- Type: Pistol
- Place of origin: Jordan United States

Service history
- Used by: See "Users"

Production history
- Designer: Wildey Moore & Jordan Design and Development Bureau
- Manufacturer: Jordan Design and Development Bureau
- Produced: 2005–present

Specifications (unknown)
- Mass: 2 kg
- Length: 250 m
- Barrel length: 200 mm
- Width: 139 mm
- Height: 200 mm
- Barrels: 127 mm
- Action: Rotating Barrel
- Maximum firing range: 250 m
- Feed system: 17 round magazine
- Sights: Iron Sights

= Viper Jaws pistol =

The Viper Jaws pistol is a heavy duty single- and double-action pistol made in Jordan by Jordan Design and Development Bureau (JODDB, formerly King Abdullah II Design and Development Bureau) and designed by American citizen Wildey Moore, designer of the Wildey pistol. It is also the standard-issue pistol for the Jordanian armed forces, hence another designation—JAWS, or Jordan Arms & Weapons System

== Design details ==
The Viper JAWS is a solid and well made pistol with several interesting features, such as simple and robust design and modular construction. It can be easily reconfigured for several pistol calibers simply by replacing the barrel, breech face insert, the extractor and the magazine. This reconfiguration, as well as the performance of a standard field-stripping procedure, requires no tools. Grip panels may also be easily replaced with parts from another unit, even those with different shape or dimensions.

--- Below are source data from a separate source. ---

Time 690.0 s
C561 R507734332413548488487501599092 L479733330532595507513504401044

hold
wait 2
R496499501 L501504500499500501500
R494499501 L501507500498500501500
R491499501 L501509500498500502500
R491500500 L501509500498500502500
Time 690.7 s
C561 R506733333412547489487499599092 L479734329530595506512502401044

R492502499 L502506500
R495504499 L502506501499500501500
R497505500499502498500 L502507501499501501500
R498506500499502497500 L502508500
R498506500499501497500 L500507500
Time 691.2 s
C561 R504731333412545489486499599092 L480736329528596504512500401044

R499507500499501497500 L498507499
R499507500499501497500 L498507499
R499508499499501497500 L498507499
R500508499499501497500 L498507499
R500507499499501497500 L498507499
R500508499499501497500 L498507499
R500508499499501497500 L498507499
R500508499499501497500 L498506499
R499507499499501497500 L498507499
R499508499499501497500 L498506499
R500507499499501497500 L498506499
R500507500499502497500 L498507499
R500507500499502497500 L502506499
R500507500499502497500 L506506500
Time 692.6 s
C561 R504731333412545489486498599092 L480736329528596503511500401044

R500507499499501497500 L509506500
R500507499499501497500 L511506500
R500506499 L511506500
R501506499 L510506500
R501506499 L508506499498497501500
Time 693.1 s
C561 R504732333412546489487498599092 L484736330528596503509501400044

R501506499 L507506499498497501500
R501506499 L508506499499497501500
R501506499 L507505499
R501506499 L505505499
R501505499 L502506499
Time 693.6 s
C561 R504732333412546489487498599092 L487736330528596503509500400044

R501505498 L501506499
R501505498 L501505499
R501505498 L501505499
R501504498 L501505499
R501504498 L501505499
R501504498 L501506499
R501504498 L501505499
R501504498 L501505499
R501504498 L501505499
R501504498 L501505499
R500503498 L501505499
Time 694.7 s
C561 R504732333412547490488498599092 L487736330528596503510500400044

The Viper contains a short recoil-operated, locked breech pistol with rotating barrel. On recoil, barrel rotates to unlock from the slide, by following the curved track on the frame. The double-action trigger with its linkage is easily accessible for maintenance and cleaning via a removable side plate. The ambidextrous safety lever is located on both sides of the slide and also acts as a decocker when safety is engaged. Both front and rear sight are dovetailed into the slide and can be easily changed if required.